Costante la diminuzione dei posti di lavoro nel settore che negli ultimi due anni ha visto circa centoventi cessazioni di rapporto lavorativo in ambito cave, compensato solo in parte da circa quaranta assunzioni nel settore lavorazione della pietra. Ma non solo dalla crisi diretta arrivano le preoccupazioni, da qualche anno si assiste alla richiesta di autorizzazioni per lo smaltimento diretto di rifiuti inerti nelle cave ormai esaurite, accompagnata da offerte di acquisto di cave non ancora ufficialmente dismesse ma visibilmente abbandonate.

Mentre due autorizzazioni relative a cave situate lungo la statale Tiburtina sono già state richieste per circa un milione di tonnellate di rifiuti da scavi e demolizioni si paventano altre ipotesi del genere.
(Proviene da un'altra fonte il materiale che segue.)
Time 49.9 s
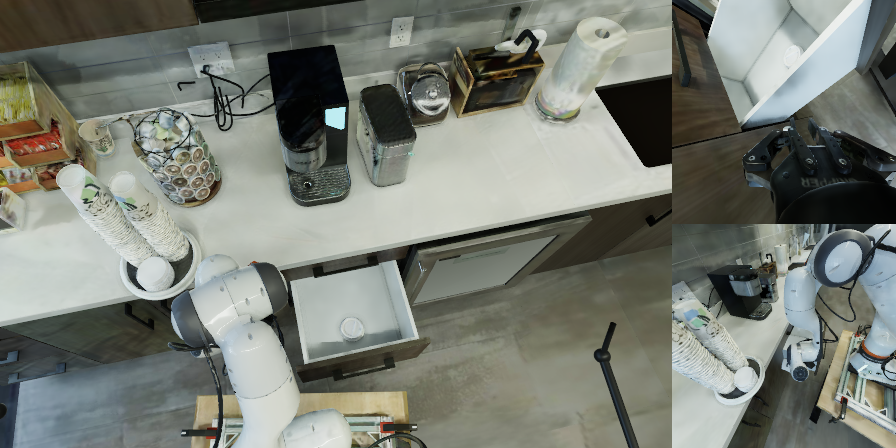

A questo proposito la Regione Lazio-Direzione Governo del ciclo dei rifiuti, ha avviato un tavolo di confronto la cui riunione preliminare si è svolta il 15 Febbraio con il coinvolgimento della Città metropolitana di Roma, dei Comuni di Tivoli e Guidonia e Arpa Lazio. Superfluo dire che i dubbi e le riflessioni sono molte perché, se in qualche modo occorre riflettere sul modo di ritombare quelle enormi buche, le cui modalità sono peraltro previste dalla normativa regionale, è pur vero che l’arrivo di centinaia di migliaia di tonnellate di rifiuti lascia dubbi su cosa possa esserci facilmente nascosto dentro. Dubbio non da poco se si pensa alla falda affiorante delle acque sulfuree, che si riversa nell’Aniene direttamente o attraverso i canali di pompaggio. Senza tralasciare poi il grande traffico di automezzi pesanti che trasporterà nelle cave il milione di tonnellate di terra da scavo e demolizioni.

Per tornare alla grave crisi del settore ed alle ricadute economiche, le organizzazioni sindacali di settore: feneal Uil, Filca Cisl e Fillea CGIL, non si limitano a constatare la crisi ma propongono modifiche alla legge regionale 17/2004 o al Regolamento regionale in materia di cave e torbiere. Tali modifiche, a tutela del comparto del Travertino romano, prevedono lo sviluppo delle attività già esistenti al posto di nuove concessioni estrattive, la razionalizzazione dello sfruttamento dei giacimenti, l’innovazione tecnologica, una percentuale minima (50%) di lavorazione in loco del materiale estratto, agevolazioni fiscali a favore della aziende che effettuano la lavorazione dei blocchi in loco. Certo è che, mettendo da parte il fenomeno subsidenza che sembra passato nel dimenticatoio, la convivenza tra estrazione del travertino, falda sulfurea, ritombamento a base di rifiuti inerti, risulta essere estremamente delicata e bisognosa, quindi, di riflessioni molto attente.